Ce nouveau pessimisme – en partie nihiliste – trouve son point d’orgue dans l’écologisme, nouvelle idole païenne des temps présents. Ainsi, « depuis le début du 21ème siècle, dans le monde occidental, c’est la sacralisation écologiste de la Nature qui est la principale pourvoyeuse de transcendance. » Le tout sur fond de catastrophisme. À ce titre, on aurait tort de qualifier les nouveaux partisans de l’écologisme de « progressistes ». Des grandes idéologies modernes (conservatisme, libéralisme, socialisme…), seuls le libéralisme et le socialisme sont des progressismes. L’écologisme appartient au conservatisme et, catastrophisme oblige, à un conservatisme autoritaire.

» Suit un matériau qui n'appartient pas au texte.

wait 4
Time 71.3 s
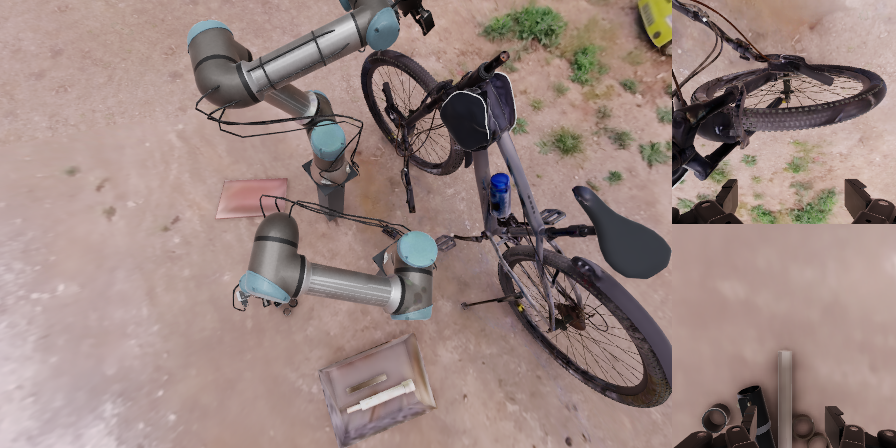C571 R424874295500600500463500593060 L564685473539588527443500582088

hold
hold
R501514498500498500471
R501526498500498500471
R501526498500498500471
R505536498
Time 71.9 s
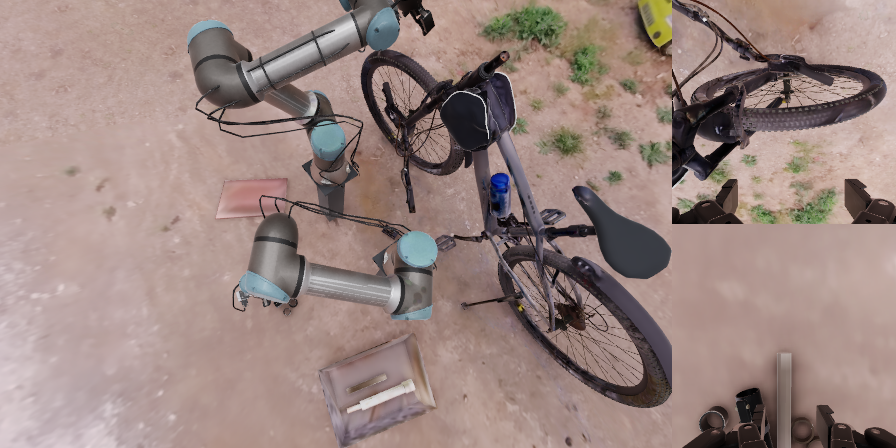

Nihilisme, déclin, décadence, décivilisation, retour du tragique ? Tout au long de son livre, Taguieff s’appuie sur différents penseurs (Spengler, Valéry, Aron, Freund, Chaunu, Onfray…) pour tenter d’appréhender notre réalité contemporaine. Une chose est sûre, la décadence est un sujet sérieux qu’il convient d’aborder autrement que sous la forme du slogan. D’abord en commençant par ne pas tout confondre : le déclin relève de la « mort naturelle », il est l’aboutissement logique de tout ce qui advient. La décadence relève de la « mort violente », il est un écroulement, une désintégration provoquée.
À travers d’autres ouvrages (L’Effacement de l’avenir, Le sens du progrès), Pierre-André Taguieff avait déjà indiqué la voie rationnelle qui lui semblait la moins dogmatique pour aborder la question du progrès et de la décadence, revers de la même médaille du temps considéré comme ligne droite : le « méliorisme ». Il s’agit de renvoyer dos à dos le progressisme fanatique (le progrès absolutisé) et l’anti-modernisme (le progrès comme décadence masquée), pour privilégier un progrès « volontaire », issu de la délibération collective et des aspirations communes. On conserve le progrès comme horizon, mais sous une forme désidéologisée.
Le méliorisme suppose d’abandonner la prétention à réaliser ici-bas l’idée de perfection, de se départir du constructivisme intégral (donc d’oublier l’idéologie de la table rase), d’accepter dans sa réalité imparfaite et ambivalente la nature humaine – serait-elle indéfinissable –, de renoncer au désir d’abolir toutes les limites de la condition humaine et de réinvestir le sens du tragique.